Through it all you will put your personal life on the back burner for the sake of your career. But occasionally, you will waste time with the wrong boys who resent your drive, your intelligence and your intensity. You will hit your 40's and decide it's finally time to focus on more serious dating. You will meet dozens of men and go on many, many dates. They will make you feel unattractive, unwanted and unloveable. You will start to feel like you are too old, your body isn't as tight as it once was and there are weird lines and wrinkles all over the place.
Right when you're about to throw in the towel you will meet a man who makes you feel like you're dealing with a man for the first time. You will realize that all of the other suitors were boys in men's bodies. He will look at you in such a way on your first date that you feel utterly beautiful.

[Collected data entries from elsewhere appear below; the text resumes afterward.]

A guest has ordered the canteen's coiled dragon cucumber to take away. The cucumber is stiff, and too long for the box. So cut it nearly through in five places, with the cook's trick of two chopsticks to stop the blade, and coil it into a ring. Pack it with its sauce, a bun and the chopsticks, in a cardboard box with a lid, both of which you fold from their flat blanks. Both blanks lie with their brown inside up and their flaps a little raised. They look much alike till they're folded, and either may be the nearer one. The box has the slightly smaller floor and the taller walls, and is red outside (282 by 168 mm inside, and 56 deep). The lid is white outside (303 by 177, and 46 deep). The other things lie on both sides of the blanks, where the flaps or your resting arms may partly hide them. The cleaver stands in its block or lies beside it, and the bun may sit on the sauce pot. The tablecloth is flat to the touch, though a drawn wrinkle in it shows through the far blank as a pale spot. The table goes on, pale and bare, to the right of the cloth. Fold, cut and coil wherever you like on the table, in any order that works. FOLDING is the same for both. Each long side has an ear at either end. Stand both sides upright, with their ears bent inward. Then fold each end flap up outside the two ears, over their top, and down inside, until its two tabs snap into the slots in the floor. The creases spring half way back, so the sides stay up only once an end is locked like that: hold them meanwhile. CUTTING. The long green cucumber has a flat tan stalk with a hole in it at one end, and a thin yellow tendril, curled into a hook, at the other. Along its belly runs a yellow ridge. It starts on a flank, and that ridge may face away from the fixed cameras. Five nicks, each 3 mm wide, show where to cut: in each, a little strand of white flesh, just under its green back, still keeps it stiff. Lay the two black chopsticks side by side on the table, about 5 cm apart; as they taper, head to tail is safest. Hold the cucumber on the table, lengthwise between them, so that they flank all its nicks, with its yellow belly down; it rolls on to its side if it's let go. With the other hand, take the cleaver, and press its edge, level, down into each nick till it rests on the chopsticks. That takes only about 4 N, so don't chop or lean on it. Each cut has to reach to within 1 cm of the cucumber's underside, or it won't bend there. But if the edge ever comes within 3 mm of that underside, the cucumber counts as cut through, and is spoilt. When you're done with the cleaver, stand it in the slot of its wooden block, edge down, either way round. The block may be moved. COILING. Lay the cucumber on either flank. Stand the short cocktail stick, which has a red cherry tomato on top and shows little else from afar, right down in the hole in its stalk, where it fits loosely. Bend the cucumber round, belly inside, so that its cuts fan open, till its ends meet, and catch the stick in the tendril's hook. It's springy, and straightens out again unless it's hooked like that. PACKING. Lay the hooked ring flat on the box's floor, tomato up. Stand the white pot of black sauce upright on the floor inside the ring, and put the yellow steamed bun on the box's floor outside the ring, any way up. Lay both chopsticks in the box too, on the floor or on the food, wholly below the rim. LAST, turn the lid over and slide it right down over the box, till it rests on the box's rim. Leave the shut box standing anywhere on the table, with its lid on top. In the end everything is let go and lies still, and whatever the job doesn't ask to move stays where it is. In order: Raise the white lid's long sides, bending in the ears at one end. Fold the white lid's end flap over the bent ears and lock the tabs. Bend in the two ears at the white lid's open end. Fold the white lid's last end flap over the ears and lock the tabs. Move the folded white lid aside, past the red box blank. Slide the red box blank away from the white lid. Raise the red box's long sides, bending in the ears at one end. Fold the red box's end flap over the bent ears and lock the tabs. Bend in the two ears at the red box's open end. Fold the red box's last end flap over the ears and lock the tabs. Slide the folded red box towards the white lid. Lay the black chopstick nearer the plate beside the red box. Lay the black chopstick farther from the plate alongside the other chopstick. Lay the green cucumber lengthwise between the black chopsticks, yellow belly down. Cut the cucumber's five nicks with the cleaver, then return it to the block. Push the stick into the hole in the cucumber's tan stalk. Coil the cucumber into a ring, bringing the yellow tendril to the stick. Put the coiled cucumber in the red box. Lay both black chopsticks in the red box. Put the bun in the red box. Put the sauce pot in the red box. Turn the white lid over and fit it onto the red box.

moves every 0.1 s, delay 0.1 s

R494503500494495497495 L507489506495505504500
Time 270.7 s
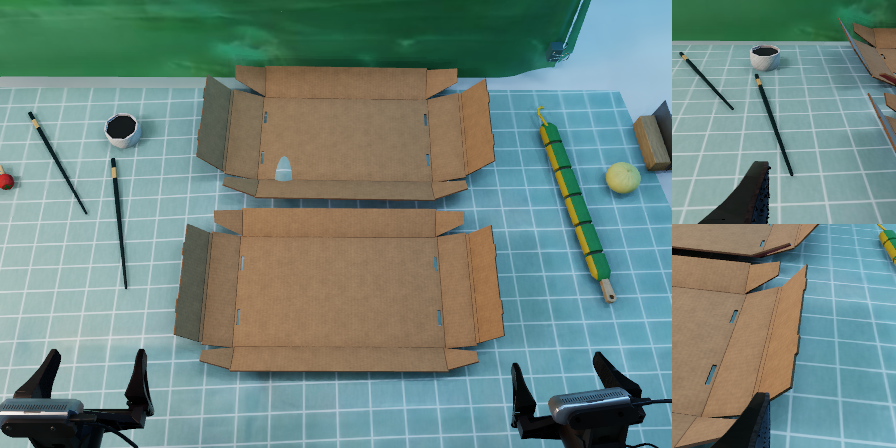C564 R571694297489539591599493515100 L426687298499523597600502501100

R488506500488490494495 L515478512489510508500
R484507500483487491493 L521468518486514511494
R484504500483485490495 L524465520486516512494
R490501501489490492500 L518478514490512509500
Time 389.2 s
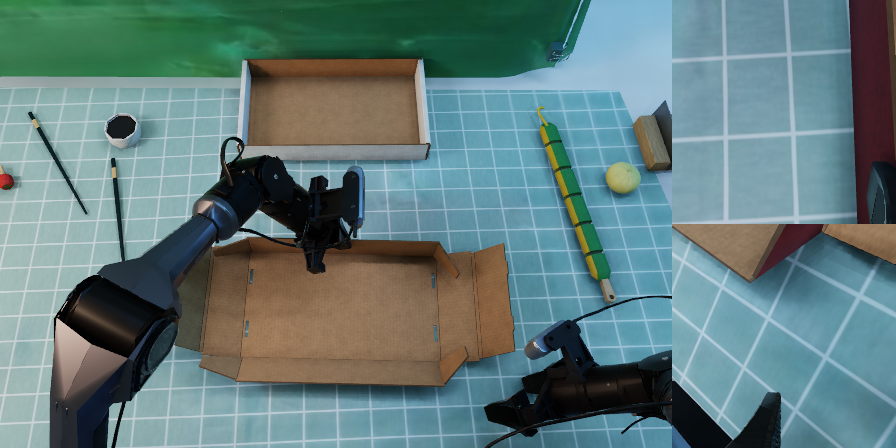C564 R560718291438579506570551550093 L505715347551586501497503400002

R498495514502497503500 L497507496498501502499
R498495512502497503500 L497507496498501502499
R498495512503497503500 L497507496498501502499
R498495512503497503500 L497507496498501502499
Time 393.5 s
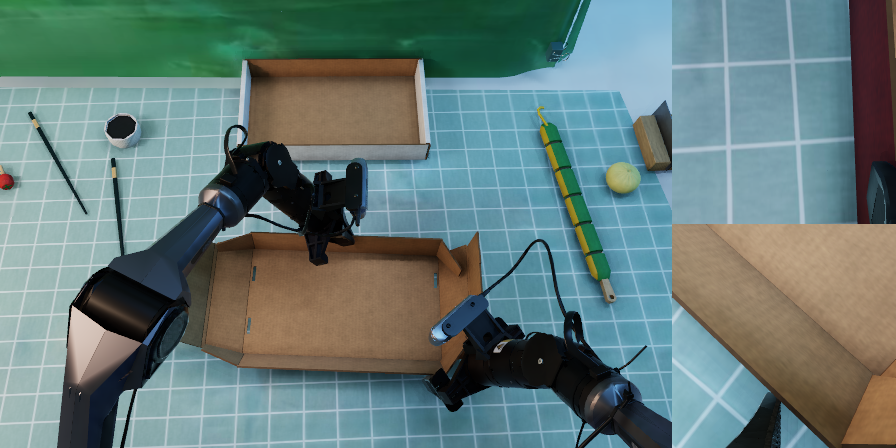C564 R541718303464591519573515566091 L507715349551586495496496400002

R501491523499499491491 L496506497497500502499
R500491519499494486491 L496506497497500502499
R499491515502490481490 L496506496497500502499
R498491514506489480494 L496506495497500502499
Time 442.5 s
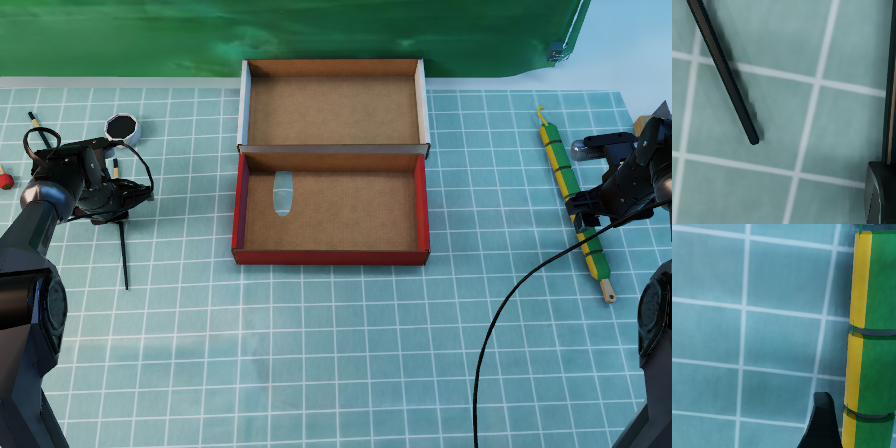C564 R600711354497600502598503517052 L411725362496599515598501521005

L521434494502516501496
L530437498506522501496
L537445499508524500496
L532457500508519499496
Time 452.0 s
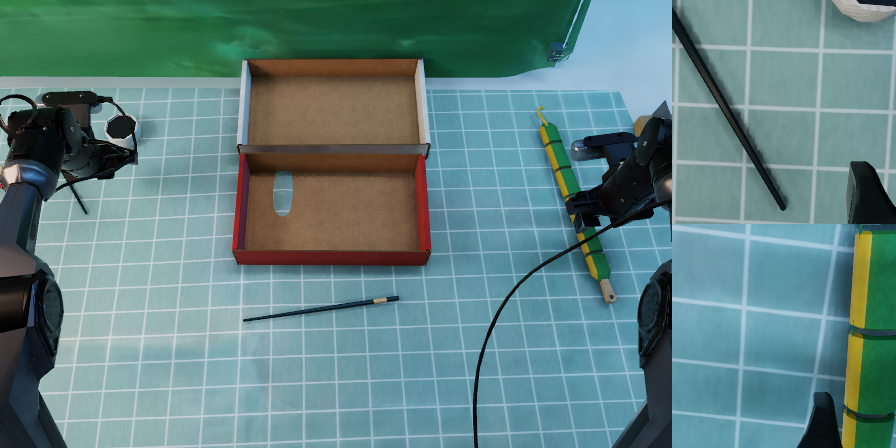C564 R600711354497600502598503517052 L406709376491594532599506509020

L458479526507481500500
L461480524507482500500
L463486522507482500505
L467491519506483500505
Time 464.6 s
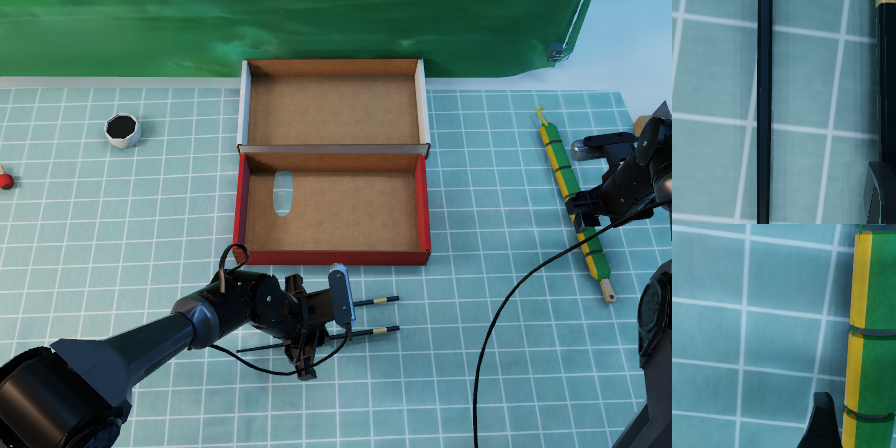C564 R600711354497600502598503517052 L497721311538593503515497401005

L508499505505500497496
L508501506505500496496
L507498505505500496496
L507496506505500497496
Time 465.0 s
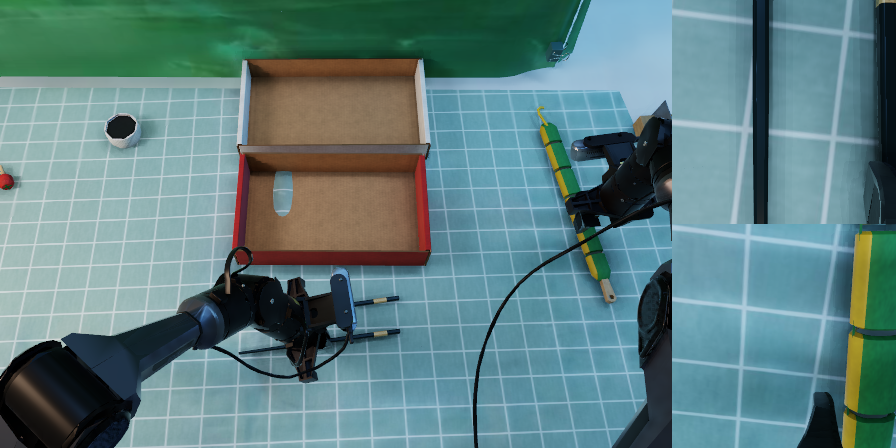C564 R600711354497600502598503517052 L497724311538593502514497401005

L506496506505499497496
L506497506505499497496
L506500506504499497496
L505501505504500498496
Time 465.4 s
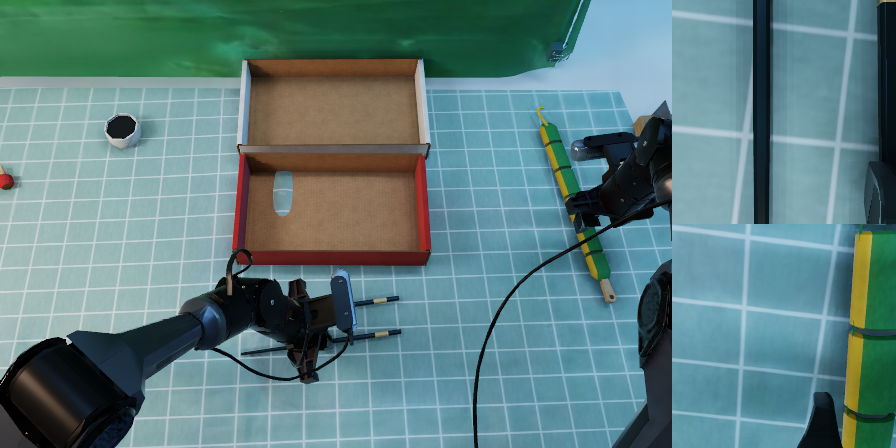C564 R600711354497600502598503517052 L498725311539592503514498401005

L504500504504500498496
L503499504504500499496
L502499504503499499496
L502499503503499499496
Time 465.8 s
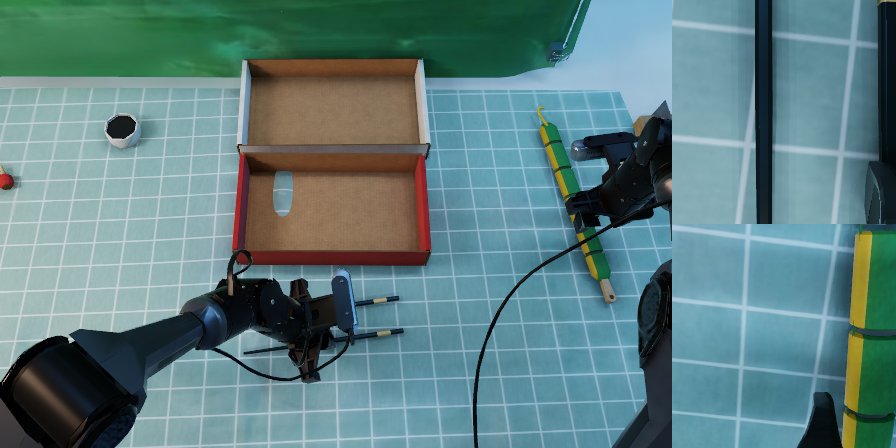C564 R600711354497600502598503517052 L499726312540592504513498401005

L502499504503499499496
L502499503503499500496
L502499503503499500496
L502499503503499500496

He will tell you he loves "strong women" and mean it. He will be the first guy you feel like you can truly be yourself with. He will pause and gaze adoringly at your body even though you wish you could lose a few more pounds and get back to the body you had in your 20's. He will see you, every bit of you and want to know everything about you. He will ask you about your best friends and you will tell him about the girl who saved the milk crate for you during work study, the girl who stalked you outside of the best restaurant in the city determined to be your friend when you were both interns, etc.
You will realize that your favorite professor was right all along. Everyone does have their own train.